Jesus and 72 disciples


#1

I have read in the scriptures that Jesus had 72 disciples in his outer circle. Is there any record of them? We all know the 12 apostles/disciples but what of these 72?


#2

It parallels the “twelve” in Matthew 10:5 and Mark 6:7.

I’m probably completely wrong on this, but maybe Luke chose to use “seventy-two” instead of “twelve” for symbolic / numeric reasons. It might not be a literal seventy-two disciples.


#3

In one of my religion classes I took in college and learned it was a common practice in ancient times for spiritual, religious, and philosophical leaders to have 12 protege students, 70-72 extended students, and many more followers. And I think within the 12 there was usually 1-4 students who were trained to carry on the master’s work. Jesus had 12 apostles, 70-72 disciples, and at least 5,000+ followers. The disciples would probably have consisted of men and women like Mary Magdalene, Lazarus, and possibly the writers of the Gospels. The apostles and disciples would have traveled with Jesus from town to town, but the followers would mostly me made up of the town residents and would have stayed to work and continue their lives when Jesus moved on. There are lists, but they come later.

en.wikipedia.org/wiki/70_disciples


#4

en.wikipedia.org/wiki/Seventy_disciples

The wikipedia link has a something on them. A nice book on them might be interesting, any one know of one?:slight_smile:


#5

Luke 10:1 reports that Jesus appointed 70 others…what is Jesus doing? Setting up the new priesthood…not like the Levitical priesthood which was established AFTER the golden calf but the priesthood set up by the Lord in Ex 24 in ratification of the Covenant with Moses BEFORE the golden calf incident. Moses went up with the 3…Aaron the high priest and his sons the brothers Nadab and Abihu. An altar with 12 pillars from the 12 tribes of Israel was built and certain young men from each tribe were sent to offer holocausts and sacrifice young bulls as peace offerings…and only “priests” could offer sacrifice and the 70 elders of Israel.

We see the parallel that Jesus is setting up as he establishes his new priesthood and to gather the tribes of Israel around himself.

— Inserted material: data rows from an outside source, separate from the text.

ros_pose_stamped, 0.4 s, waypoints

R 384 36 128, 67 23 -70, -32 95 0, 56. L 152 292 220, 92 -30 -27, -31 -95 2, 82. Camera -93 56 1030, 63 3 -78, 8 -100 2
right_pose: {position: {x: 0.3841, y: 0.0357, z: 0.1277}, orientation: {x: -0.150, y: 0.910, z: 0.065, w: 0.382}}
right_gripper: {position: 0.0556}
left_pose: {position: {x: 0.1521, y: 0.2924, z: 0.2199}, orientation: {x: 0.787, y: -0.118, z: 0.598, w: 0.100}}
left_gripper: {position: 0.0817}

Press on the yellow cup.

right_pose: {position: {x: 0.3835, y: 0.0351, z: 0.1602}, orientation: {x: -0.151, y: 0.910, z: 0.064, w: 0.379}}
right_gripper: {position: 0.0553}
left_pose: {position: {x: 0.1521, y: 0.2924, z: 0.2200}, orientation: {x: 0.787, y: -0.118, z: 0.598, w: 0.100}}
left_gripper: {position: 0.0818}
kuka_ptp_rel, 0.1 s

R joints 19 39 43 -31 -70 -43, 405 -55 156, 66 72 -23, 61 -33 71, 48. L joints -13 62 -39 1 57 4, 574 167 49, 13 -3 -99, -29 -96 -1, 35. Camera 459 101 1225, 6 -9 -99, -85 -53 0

Moses was a type of Jesus the heavenly high priest. Moses’s inner circle of Aaron and brothers Nadab and Abihu parallels the New Kingdom’s priest, Peter and the brothers James and John…who also went up a mountain and beheld God’s glory in the Transfiguration. And Peter is the new earthly high priest. The twelve tribes of Israel who offered sacrifices parallels the 12 apostles. And the 70 elders that were chosen to beheld the God of Israel parallel the 70 chosen disciples who were “annointed” and set out to preach and heal the sick.

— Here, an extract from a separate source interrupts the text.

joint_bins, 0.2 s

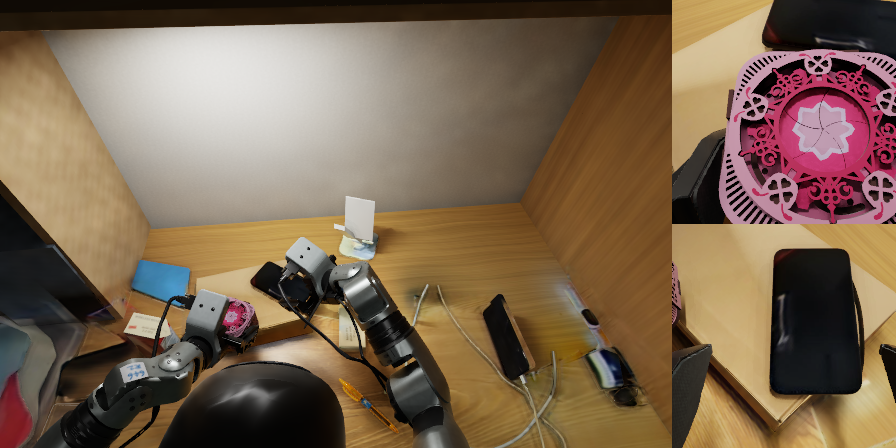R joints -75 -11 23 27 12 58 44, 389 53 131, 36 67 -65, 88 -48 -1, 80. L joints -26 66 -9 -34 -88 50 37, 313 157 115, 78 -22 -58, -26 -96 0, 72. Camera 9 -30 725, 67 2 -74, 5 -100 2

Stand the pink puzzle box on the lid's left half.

The priesthood of bishop, priest and deacon finds its roots in the Old Testament. While there isn’t a list of them, we can find some names throughout Acts that leads one to figure which ones might have been included.


#6

D-R Bible, Haydock Commentary:

Luke 10

Ver. 1. Other seventy-two. Most Greek copies, and the Syriac version, have seventy, as in the Protestant translation. Yet there seems no doubt but the true number was seventy-two. For seventy-two may be called seventy; but had they been only seventy, they could never have been called seventy-two. This was also the exact number of the judges chosen to assist Moses; (Exodus xxiv. 1.) though called seventy, (Numbers xi. 16.) as it is evident, because there were six chosen out of every one of the twelve tribes. In like manner the exact number of the interpreters called the Septuagint must have been seventy-two; and also the just number of the Sanhedrim. — Two and two, that one might be a help and comfort to the other; as also a witness of the carriage and behaviour of his companion. (Witham)


#7

Practically speaking, Jesus had advance men going before him to set things up for his ministry in the later stages, so that would account for many of them. And a lot could have been men needed to keep things running- cooking, tending to donations, dealing with outside people.

People are called priests who do not actually minister to the people. Zacharias, for example, the father of John the Baptist, was a temple priest, but he just tended the incense and candles in the Temple sanctuary building.